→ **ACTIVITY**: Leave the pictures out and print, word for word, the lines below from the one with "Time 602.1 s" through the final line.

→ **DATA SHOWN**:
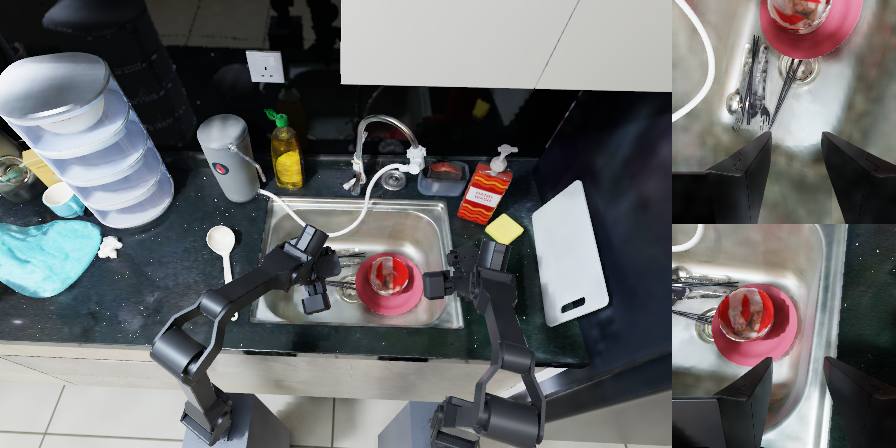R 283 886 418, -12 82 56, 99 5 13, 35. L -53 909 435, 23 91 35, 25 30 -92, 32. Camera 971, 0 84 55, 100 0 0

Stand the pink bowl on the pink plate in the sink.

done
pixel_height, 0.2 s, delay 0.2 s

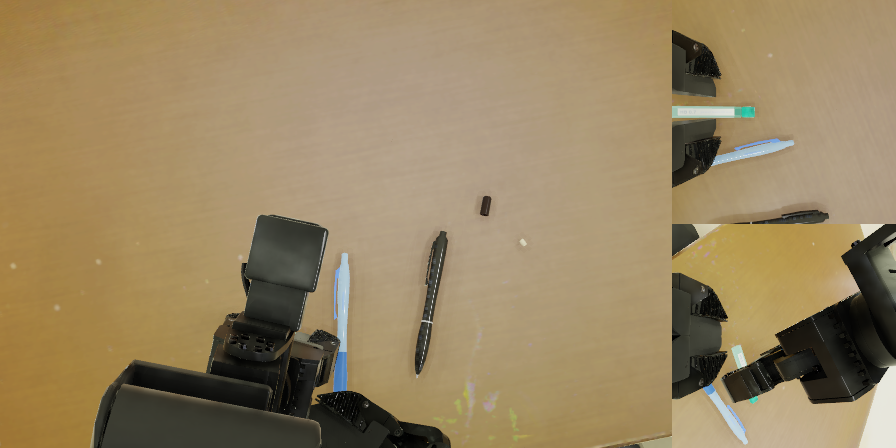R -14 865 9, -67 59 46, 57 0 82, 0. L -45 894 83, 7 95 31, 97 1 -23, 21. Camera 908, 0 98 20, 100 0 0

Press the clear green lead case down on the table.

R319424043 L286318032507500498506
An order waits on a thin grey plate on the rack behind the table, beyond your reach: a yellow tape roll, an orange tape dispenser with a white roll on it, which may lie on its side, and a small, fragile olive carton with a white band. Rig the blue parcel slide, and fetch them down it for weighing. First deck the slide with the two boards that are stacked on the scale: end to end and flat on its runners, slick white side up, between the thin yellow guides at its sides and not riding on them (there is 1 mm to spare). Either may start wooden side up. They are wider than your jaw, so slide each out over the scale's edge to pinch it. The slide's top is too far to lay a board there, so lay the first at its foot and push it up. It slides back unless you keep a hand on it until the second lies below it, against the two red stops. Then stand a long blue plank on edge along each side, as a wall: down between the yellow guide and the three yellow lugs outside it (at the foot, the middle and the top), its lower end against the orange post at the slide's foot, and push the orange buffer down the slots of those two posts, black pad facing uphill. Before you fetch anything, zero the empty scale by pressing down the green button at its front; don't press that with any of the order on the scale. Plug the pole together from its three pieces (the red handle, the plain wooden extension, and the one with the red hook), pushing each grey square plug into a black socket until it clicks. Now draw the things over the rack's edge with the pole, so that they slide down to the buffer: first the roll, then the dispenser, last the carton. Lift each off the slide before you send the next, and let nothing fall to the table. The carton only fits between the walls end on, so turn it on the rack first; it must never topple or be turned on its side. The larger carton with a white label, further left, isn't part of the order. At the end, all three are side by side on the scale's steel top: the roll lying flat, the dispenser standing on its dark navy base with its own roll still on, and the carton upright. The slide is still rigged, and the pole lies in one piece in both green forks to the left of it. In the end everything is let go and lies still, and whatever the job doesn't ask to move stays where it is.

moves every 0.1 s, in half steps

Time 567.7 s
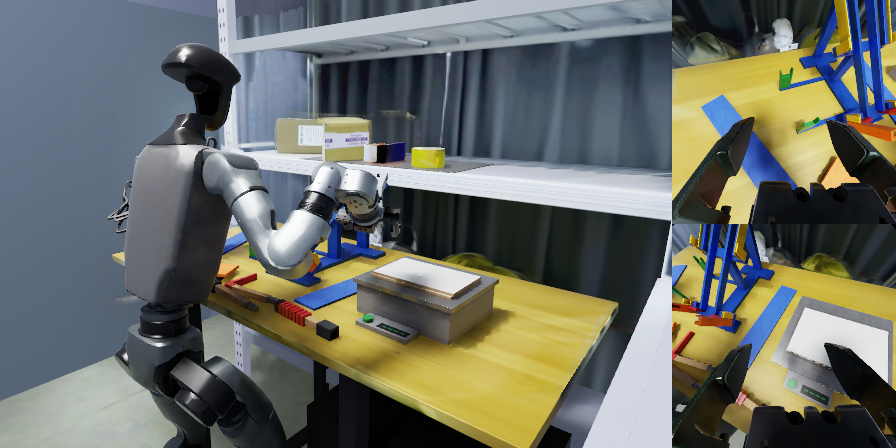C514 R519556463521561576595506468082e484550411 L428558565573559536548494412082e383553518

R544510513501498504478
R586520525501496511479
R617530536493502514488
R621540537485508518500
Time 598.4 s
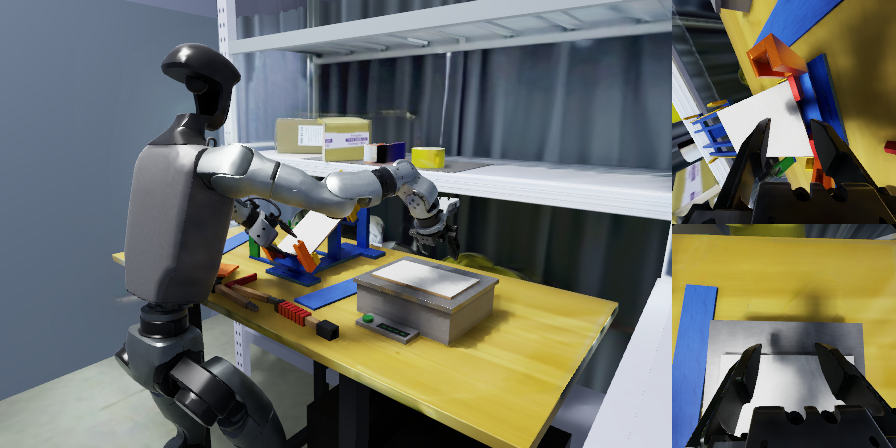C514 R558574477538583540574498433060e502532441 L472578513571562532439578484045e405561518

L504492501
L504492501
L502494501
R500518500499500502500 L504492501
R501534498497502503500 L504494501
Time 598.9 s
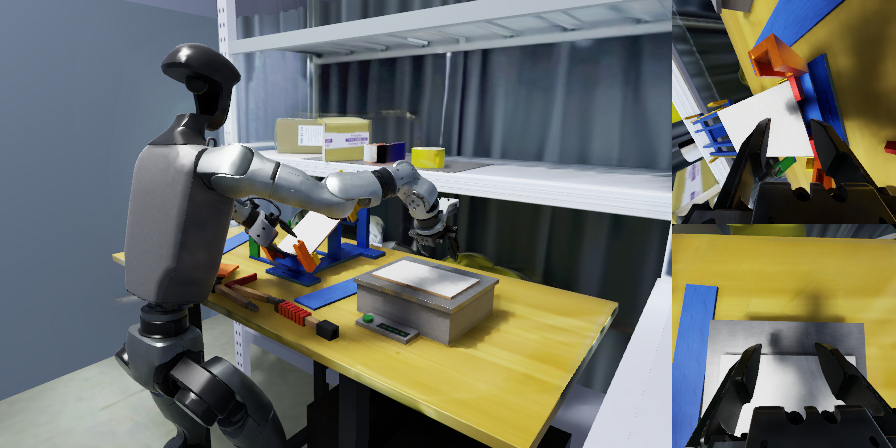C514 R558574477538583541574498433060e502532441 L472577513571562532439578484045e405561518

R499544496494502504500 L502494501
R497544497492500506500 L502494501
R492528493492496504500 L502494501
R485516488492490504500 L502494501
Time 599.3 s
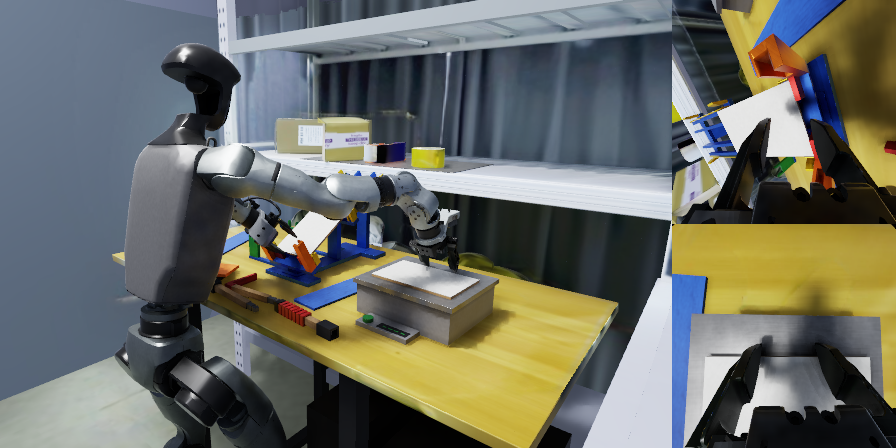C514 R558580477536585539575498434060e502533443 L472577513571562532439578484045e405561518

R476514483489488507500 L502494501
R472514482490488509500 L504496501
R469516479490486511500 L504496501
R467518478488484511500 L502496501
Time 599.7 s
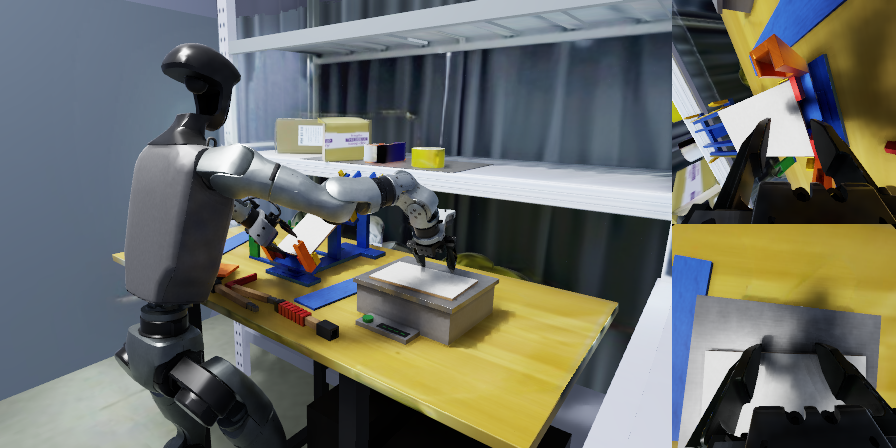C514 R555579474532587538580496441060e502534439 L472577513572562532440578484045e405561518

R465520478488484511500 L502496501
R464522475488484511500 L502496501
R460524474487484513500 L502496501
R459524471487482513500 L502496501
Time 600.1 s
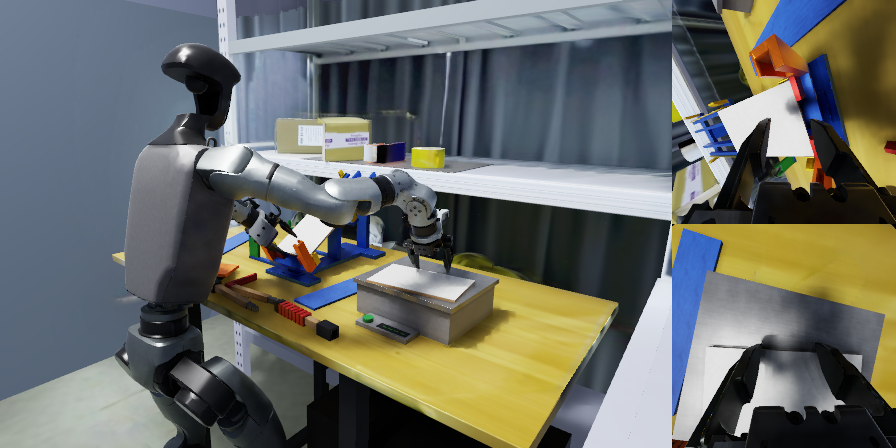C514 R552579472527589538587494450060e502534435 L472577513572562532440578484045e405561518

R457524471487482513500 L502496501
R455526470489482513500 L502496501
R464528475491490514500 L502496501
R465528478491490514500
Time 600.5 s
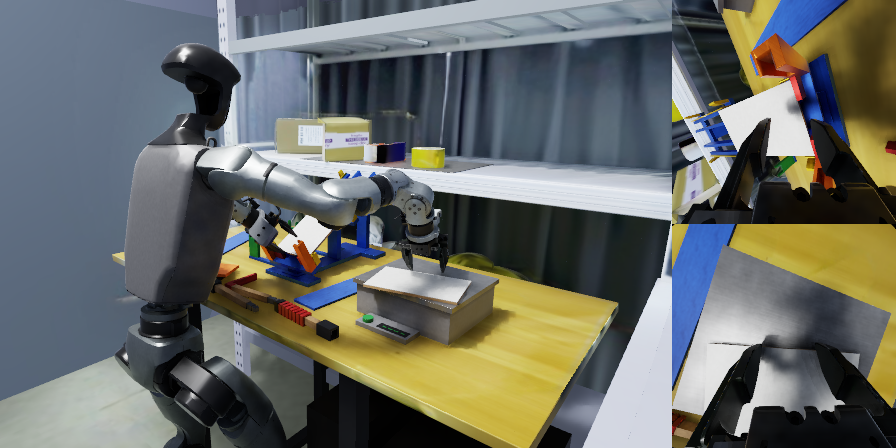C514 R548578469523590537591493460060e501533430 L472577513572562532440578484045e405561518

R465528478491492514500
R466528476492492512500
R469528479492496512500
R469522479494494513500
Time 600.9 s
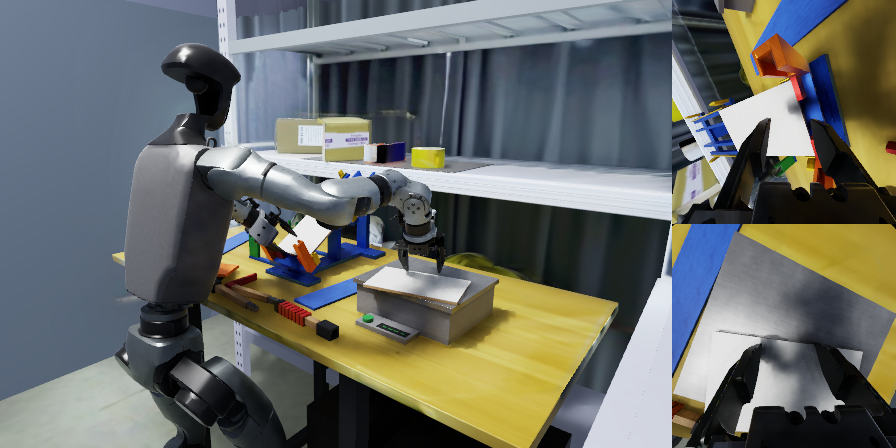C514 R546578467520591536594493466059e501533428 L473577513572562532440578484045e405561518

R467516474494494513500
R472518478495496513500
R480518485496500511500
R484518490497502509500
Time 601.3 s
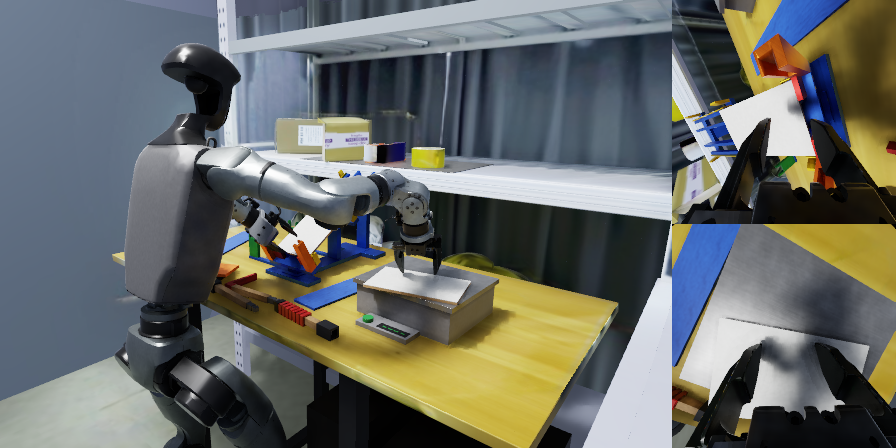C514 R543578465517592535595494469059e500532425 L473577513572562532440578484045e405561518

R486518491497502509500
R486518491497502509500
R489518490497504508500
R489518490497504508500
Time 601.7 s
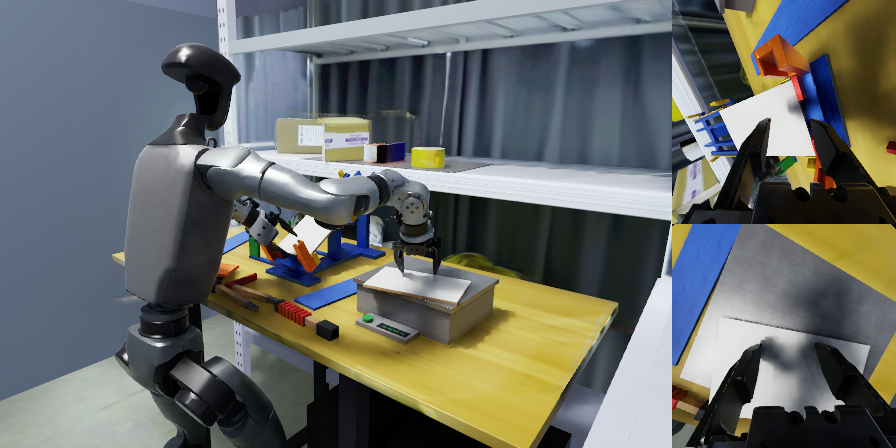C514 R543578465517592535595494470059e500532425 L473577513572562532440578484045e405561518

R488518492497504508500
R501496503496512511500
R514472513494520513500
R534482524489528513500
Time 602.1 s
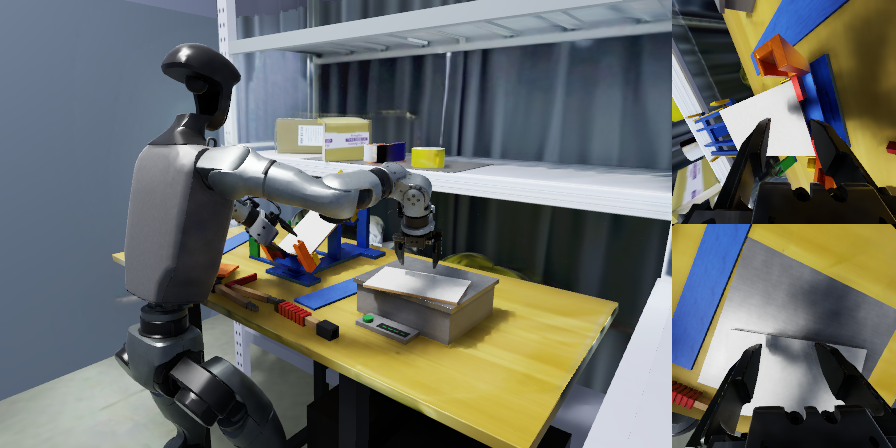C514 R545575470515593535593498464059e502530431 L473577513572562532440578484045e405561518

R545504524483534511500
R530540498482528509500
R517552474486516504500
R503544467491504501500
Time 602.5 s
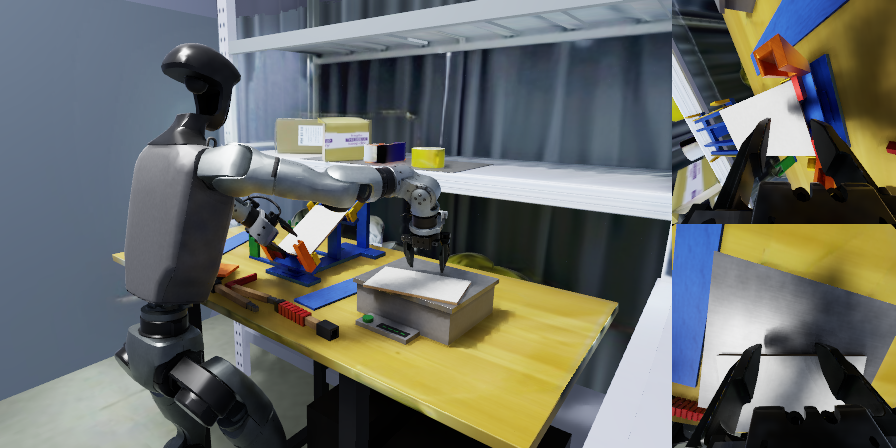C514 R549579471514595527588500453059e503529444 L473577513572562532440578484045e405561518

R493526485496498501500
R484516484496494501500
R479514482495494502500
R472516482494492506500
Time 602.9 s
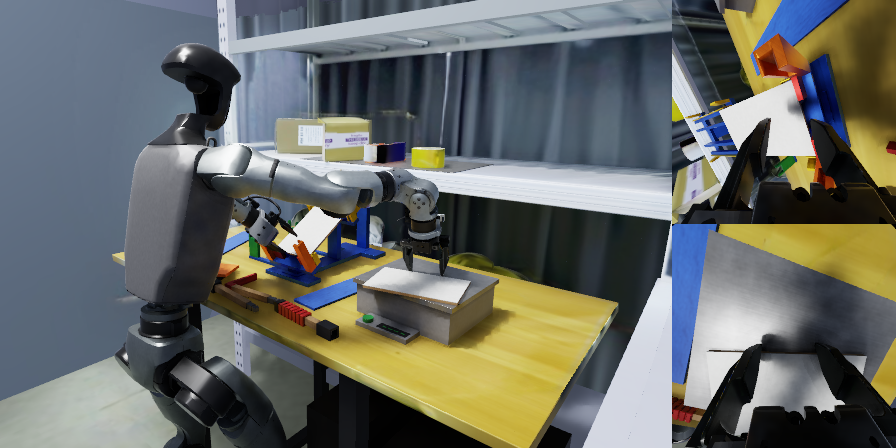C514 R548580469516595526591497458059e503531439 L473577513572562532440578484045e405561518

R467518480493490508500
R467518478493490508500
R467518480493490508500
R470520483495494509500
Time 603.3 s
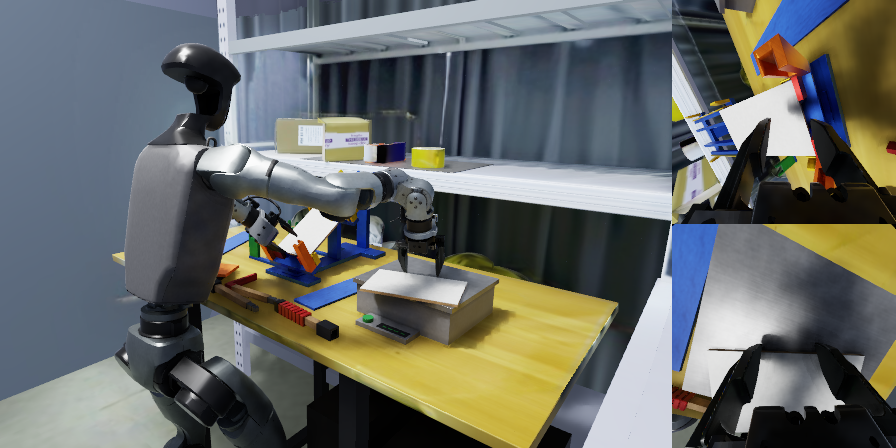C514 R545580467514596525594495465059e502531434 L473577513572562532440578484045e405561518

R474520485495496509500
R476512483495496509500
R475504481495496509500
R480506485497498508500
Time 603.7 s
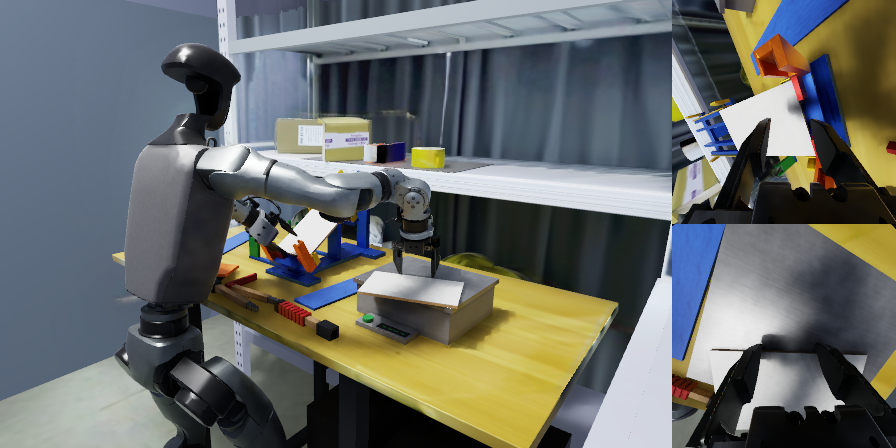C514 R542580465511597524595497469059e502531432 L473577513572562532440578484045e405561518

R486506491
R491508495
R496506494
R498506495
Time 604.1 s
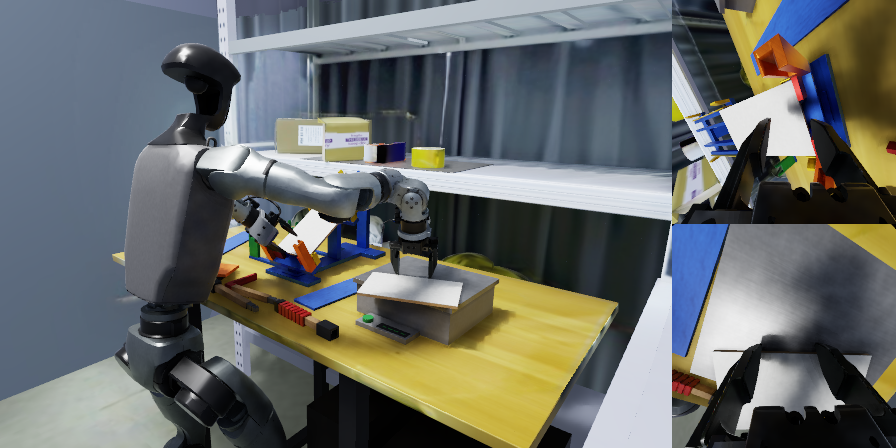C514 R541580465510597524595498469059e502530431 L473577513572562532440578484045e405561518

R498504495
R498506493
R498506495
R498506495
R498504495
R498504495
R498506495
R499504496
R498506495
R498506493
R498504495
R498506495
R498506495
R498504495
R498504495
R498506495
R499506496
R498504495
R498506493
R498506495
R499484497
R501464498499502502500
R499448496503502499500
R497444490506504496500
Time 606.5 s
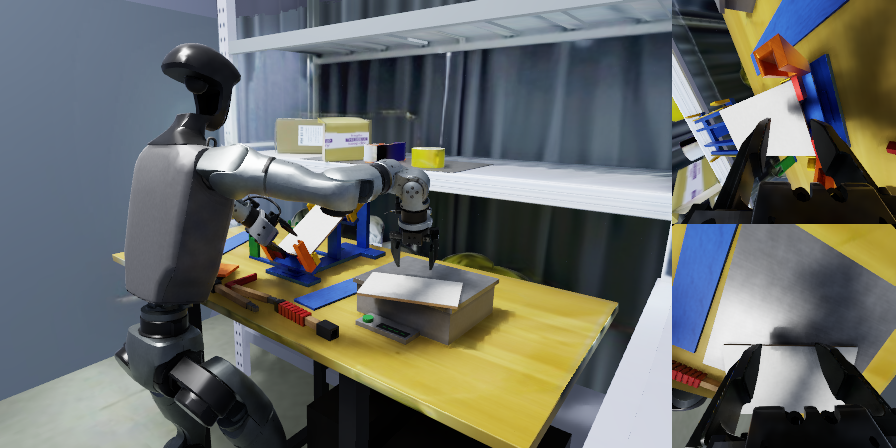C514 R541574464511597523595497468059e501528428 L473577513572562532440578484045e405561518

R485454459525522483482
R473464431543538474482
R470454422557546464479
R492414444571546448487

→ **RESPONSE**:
Time 602.1 s
C514 R545575470515593535593498464059e502530431 L473577513572562532440578484045e405561518

R545504524483534511500
R530540498482528509500
R517552474486516504500
R503544467491504501500
Time 602.5 s
C514 R549579471514595527588500453059e503529444 L473577513572562532440578484045e405561518

R493526485496498501500
R484516484496494501500
R479514482495494502500
R472516482494492506500
Time 602.9 s
C514 R548580469516595526591497458059e503531439 L473577513572562532440578484045e405561518

R467518480493490508500
R467518478493490508500
R467518480493490508500
R470520483495494509500
Time 603.3 s
C514 R545580467514596525594495465059e502531434 L473577513572562532440578484045e405561518

R474520485495496509500
R476512483495496509500
R475504481495496509500
R480506485497498508500
Time 603.7 s
C514 R542580465511597524595497469059e502531432 L473577513572562532440578484045e405561518

R486506491
R491508495
R496506494
R498506495
Time 604.1 s
C514 R541580465510597524595498469059e502530431 L473577513572562532440578484045e405561518

R498504495
R498506493
R498506495
R498506495
R498504495
R498504495
R498506495
R499504496
R498506495
R498506493
R498504495
R498506495
R498506495
R498504495
R498504495
R498506495
R499506496
R498504495
R498506493
R498506495
R499484497
R501464498499502502500
R499448496503502499500
R497444490506504496500
Time 606.5 s
C514 R541574464511597523595497468059e501528428 L473577513572562532440578484045e405561518

R485454459525522483482
R473464431543538474482
R470454422557546464479
R492414444571546448487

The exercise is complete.